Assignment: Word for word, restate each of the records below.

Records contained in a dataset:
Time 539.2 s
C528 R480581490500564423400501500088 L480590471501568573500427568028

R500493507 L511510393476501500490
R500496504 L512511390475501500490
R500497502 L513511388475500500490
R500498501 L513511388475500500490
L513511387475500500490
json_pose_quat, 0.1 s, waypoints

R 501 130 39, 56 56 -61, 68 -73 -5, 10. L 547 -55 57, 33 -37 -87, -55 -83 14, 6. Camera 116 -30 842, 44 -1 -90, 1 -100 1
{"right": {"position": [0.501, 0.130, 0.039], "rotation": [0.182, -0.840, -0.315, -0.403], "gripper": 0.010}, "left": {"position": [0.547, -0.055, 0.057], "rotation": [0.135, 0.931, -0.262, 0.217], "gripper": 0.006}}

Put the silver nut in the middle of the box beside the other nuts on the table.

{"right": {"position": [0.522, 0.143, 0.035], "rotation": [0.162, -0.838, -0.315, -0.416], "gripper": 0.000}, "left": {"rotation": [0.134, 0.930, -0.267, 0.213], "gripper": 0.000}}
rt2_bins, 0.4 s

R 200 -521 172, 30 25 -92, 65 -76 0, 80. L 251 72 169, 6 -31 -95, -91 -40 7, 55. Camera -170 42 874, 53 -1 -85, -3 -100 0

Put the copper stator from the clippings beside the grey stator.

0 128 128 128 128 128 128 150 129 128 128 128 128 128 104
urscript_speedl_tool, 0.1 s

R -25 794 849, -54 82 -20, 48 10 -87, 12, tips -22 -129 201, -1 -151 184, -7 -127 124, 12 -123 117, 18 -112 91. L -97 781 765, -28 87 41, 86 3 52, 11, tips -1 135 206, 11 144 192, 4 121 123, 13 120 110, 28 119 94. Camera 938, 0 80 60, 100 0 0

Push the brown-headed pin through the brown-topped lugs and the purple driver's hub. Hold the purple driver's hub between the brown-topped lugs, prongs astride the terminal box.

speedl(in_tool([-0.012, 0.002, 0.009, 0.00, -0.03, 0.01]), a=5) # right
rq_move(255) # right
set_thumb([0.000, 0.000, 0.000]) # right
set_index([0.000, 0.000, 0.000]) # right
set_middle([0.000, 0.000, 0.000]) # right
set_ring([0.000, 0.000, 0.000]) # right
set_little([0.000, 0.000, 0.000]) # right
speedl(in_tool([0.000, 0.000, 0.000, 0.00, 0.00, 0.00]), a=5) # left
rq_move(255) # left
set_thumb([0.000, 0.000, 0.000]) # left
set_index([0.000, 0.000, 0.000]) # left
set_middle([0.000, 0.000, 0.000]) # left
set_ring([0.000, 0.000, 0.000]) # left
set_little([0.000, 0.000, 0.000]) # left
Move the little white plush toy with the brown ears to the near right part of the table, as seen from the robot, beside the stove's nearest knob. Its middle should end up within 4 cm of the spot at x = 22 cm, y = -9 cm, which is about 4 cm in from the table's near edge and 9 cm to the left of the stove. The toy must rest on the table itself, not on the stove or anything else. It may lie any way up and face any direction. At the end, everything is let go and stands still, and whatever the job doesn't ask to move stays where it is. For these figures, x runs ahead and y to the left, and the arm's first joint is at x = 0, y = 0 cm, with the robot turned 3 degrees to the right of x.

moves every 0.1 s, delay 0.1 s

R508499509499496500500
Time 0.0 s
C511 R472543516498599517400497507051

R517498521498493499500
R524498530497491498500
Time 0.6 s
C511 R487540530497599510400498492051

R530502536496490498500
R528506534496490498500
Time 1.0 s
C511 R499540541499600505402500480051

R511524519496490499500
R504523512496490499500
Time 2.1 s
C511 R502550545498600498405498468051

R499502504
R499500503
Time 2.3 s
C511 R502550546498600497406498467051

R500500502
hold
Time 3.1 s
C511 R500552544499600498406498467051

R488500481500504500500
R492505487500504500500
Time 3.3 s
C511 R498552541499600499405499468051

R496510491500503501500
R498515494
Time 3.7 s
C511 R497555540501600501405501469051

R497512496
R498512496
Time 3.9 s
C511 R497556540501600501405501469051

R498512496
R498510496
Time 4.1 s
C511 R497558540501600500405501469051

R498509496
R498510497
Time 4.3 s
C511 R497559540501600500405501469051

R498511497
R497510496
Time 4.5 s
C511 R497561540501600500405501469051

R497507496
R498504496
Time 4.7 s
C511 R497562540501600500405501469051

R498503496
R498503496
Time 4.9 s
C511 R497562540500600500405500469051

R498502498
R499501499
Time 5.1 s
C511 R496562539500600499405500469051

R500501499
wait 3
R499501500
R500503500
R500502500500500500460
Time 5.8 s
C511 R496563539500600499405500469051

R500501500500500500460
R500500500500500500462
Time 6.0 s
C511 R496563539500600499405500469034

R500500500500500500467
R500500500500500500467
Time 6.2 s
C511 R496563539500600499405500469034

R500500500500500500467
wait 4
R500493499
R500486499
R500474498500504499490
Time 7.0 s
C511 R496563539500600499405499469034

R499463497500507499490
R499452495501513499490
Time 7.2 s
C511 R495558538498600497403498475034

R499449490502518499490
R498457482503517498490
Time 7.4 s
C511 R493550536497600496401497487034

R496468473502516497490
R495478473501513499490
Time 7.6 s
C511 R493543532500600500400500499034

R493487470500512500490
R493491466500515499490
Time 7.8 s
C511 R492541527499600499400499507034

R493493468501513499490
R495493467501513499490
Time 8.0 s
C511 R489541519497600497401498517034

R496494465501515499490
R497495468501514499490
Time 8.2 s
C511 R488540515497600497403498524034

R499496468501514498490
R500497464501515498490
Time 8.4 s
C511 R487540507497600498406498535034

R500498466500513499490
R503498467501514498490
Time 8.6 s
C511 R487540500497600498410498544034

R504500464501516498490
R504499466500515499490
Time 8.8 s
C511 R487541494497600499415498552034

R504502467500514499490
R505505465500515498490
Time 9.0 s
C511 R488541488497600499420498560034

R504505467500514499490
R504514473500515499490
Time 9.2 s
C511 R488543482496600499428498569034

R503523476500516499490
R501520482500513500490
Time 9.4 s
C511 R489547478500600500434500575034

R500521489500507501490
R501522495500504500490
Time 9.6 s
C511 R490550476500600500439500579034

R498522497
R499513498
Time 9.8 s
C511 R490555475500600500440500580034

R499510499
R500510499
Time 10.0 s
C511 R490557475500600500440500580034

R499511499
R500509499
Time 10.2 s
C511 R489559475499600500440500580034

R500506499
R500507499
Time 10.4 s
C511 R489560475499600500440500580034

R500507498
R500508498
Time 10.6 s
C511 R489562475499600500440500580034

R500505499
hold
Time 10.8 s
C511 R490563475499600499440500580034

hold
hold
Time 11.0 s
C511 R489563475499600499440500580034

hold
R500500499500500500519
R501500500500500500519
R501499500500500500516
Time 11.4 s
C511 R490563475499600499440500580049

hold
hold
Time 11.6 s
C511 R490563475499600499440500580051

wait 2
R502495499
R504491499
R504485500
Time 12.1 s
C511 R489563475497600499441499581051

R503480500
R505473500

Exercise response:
Time 539.2 s
C528 R480581490500564423400501500088 L480590471501568573500427568028

R500493507 L511510393476501500490
R500496504 L512511390475501500490
R500497502 L513511388475500500490
R500498501 L513511388475500500490
L513511387475500500490
json_pose_quat, 0.1 s, waypoints

R 501 130 39, 56 56 -61, 68 -73 -5, 10. L 547 -55 57, 33 -37 -87, -55 -83 14, 6. Camera 116 -30 842, 44 -1 -90, 1 -100 1
{"right": {"position": [0.501, 0.130, 0.039], "rotation": [0.182, -0.840, -0.315, -0.403], "gripper": 0.010}, "left": {"position": [0.547, -0.055, 0.057], "rotation": [0.135, 0.931, -0.262, 0.217], "gripper": 0.006}}

Put the silver nut in the middle of the box beside the other nuts on the table.

{"right": {"position": [0.522, 0.143, 0.035], "rotation": [0.162, -0.838, -0.315, -0.416], "gripper": 0.000}, "left": {"rotation": [0.134, 0.930, -0.267, 0.213], "gripper": 0.000}}
rt2_bins, 0.4 s

R 200 -521 172, 30 25 -92, 65 -76 0, 80. L 251 72 169, 6 -31 -95, -91 -40 7, 55. Camera -170 42 874, 53 -1 -85, -3 -100 0

Put the copper stator from the clippings beside the grey stator.

0 128 128 128 128 128 128 150 129 128 128 128 128 128 104
urscript_speedl_tool, 0.1 s

R -25 794 849, -54 82 -20, 48 10 -87, 12, tips -22 -129 201, -1 -151 184, -7 -127 124, 12 -123 117, 18 -112 91. L -97 781 765, -28 87 41, 86 3 52, 11, tips -1 135 206, 11 144 192, 4 121 123, 13 120 110, 28 119 94. Camera 938, 0 80 60, 100 0 0

Push the brown-headed pin through the brown-topped lugs and the purple driver's hub. Hold the purple driver's hub between the brown-topped lugs, prongs astride the terminal box.

speedl(in_tool([-0.012, 0.002, 0.009, 0.00, -0.03, 0.01]), a=5) # right
rq_move(255) # right
set_thumb([0.000, 0.000, 0.000]) # right
set_index([0.000, 0.000, 0.000]) # right
set_middle([0.000, 0.000, 0.000]) # right
set_ring([0.000, 0.000, 0.000]) # right
set_little([0.000, 0.000, 0.000]) # right
speedl(in_tool([0.000, 0.000, 0.000, 0.00, 0.00, 0.00]), a=5) # left
rq_move(255) # left
set_thumb([0.000, 0.000, 0.000]) # left
set_index([0.000, 0.000, 0.000]) # left
set_middle([0.000, 0.000, 0.000]) # left
set_ring([0.000, 0.000, 0.000]) # left
set_little([0.000, 0.000, 0.000]) # left
Move the little white plush toy with the brown ears to the near right part of the table, as seen from the robot, beside the stove's nearest knob. Its middle should end up within 4 cm of the spot at x = 22 cm, y = -9 cm, which is about 4 cm in from the table's near edge and 9 cm to the left of the stove. The toy must rest on the table itself, not on the stove or anything else. It may lie any way up and face any direction. At the end, everything is let go and stands still, and whatever the job doesn't ask to move stays where it is. For these figures, x runs ahead and y to the left, and the arm's first joint is at x = 0, y = 0 cm, with the robot turned 3 degrees to the right of x.

moves every 0.1 s, delay 0.1 s

R508499509499496500500
Time 0.0 s
C511 R472543516498599517400497507051

R517498521498493499500
R524498530497491498500
Time 0.6 s
C511 R487540530497599510400498492051

R530502536496490498500
R528506534496490498500
Time 1.0 s
C511 R499540541499600505402500480051

R511524519496490499500
R504523512496490499500
Time 2.1 s
C511 R502550545498600498405498468051

R499502504
R499500503
Time 2.3 s
C511 R502550546498600497406498467051

R500500502
hold
Time 3.1 s
C511 R500552544499600498406498467051

R488500481500504500500
R492505487500504500500
Time 3.3 s
C511 R498552541499600499405499468051

R496510491500503501500
R498515494
Time 3.7 s
C511 R497555540501600501405501469051

R497512496
R498512496
Time 3.9 s
C511 R497556540501600501405501469051

R498512496
R498510496
Time 4.1 s
C511 R497558540501600500405501469051

R498509496
R498510497
Time 4.3 s
C511 R497559540501600500405501469051

R498511497
R497510496
Time 4.5 s
C511 R497561540501600500405501469051

R497507496
R498504496
Time 4.7 s
C511 R497562540501600500405501469051

R498503496
R498503496
Time 4.9 s
C511 R497562540500600500405500469051

R498502498
R499501499
Time 5.1 s
C511 R496562539500600499405500469051

R500501499
wait 3
R499501500
R500503500
R500502500500500500460
Time 5.8 s
C511 R496563539500600499405500469051

R500501500500500500460
R500500500500500500462
Time 6.0 s
C511 R496563539500600499405500469034

R500500500500500500467
R500500500500500500467
Time 6.2 s
C511 R496563539500600499405500469034

R500500500500500500467
wait 4
R500493499
R500486499
R500474498500504499490
Time 7.0 s
C511 R496563539500600499405499469034

R499463497500507499490
R499452495501513499490
Time 7.2 s
C511 R495558538498600497403498475034

R499449490502518499490
R498457482503517498490
Time 7.4 s
C511 R493550536497600496401497487034

R496468473502516497490
R495478473501513499490
Time 7.6 s
C511 R493543532500600500400500499034

R493487470500512500490
R493491466500515499490
Time 7.8 s
C511 R492541527499600499400499507034

R493493468501513499490
R495493467501513499490
Time 8.0 s
C511 R489541519497600497401498517034

R496494465501515499490
R497495468501514499490
Time 8.2 s
C511 R488540515497600497403498524034

R499496468501514498490
R500497464501515498490
Time 8.4 s
C511 R487540507497600498406498535034

R500498466500513499490
R503498467501514498490
Time 8.6 s
C511 R487540500497600498410498544034

R504500464501516498490
R504499466500515499490
Time 8.8 s
C511 R487541494497600499415498552034

R504502467500514499490
R505505465500515498490
Time 9.0 s
C511 R488541488497600499420498560034

R504505467500514499490
R504514473500515499490
Time 9.2 s
C511 R488543482496600499428498569034

R503523476500516499490
R501520482500513500490
Time 9.4 s
C511 R489547478500600500434500575034

R500521489500507501490
R501522495500504500490
Time 9.6 s
C511 R490550476500600500439500579034

R498522497
R499513498
Time 9.8 s
C511 R490555475500600500440500580034

R499510499
R500510499
Time 10.0 s
C511 R490557475500600500440500580034

R499511499
R500509499
Time 10.2 s
C511 R489559475499600500440500580034

R500506499
R500507499
Time 10.4 s
C511 R489560475499600500440500580034

R500507498
R500508498
Time 10.6 s
C511 R489562475499600500440500580034

R500505499
hold
Time 10.8 s
C511 R490563475499600499440500580034

hold
hold
Time 11.0 s
C511 R489563475499600499440500580034

hold
R500500499500500500519
R501500500500500500519
R501499500500500500516
Time 11.4 s
C511 R490563475499600499440500580049

hold
hold
Time 11.6 s
C511 R490563475499600499440500580051

wait 2
R502495499
R504491499
R504485500
Time 12.1 s
C511 R489563475497600499441499581051

R503480500
R505473500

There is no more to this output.